The following bug has been logged on the website:
Bug reference: 17577
Logged by: Daniel Farina
Email address: daniel@fdr.io
PostgreSQL version: 14.4
Operating system: AlmaLinux 8.6
Description:
Reproduction:
1) Back up a new, empty initdb server
2) Run pgbench in mixed mode for a while to generate WAL, possibly for
a long time.
3) Set up a replica
(Side note: In my case, though it may or may not be important, I
also have a primary_conninfo defined and standby.signal. The
primary_conninfo is not used, however, as the server never catches
up enough to do that before I run pg_ctl promote).

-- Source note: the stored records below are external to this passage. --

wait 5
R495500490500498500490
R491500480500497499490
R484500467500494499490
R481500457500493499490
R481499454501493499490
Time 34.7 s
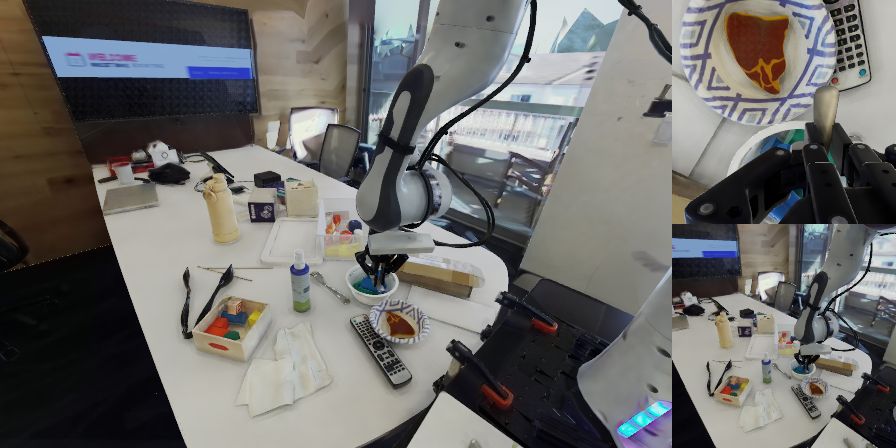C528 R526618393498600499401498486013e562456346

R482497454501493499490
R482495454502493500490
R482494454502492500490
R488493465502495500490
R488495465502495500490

4) Wait for consistency. It should take a short while given the backup
is of an empty database.
5) try to run pg_ctl promote while the server is in archive restore
6) it will block until timeout, and not promote until restore_command exits
abnormally
Other notes:
upon running pg_ctl promote, the "promote" file is written, but the
"server has received promote request" message is not written to the
logs.
A workaround:
Killing the restore_command, i.e. injecting a non-zero exit code, will
cause postgres to print the "has received promote request" message and
go through promotion.
Probable cause: something is not checking for pg_ctl promote having
been run as often as it should when WAL is being sourced from
restore_command, but it does get checked when postgres does its
expected actions when receiving a non-zero exit code,
e.g. checking whether it should switch to streaming.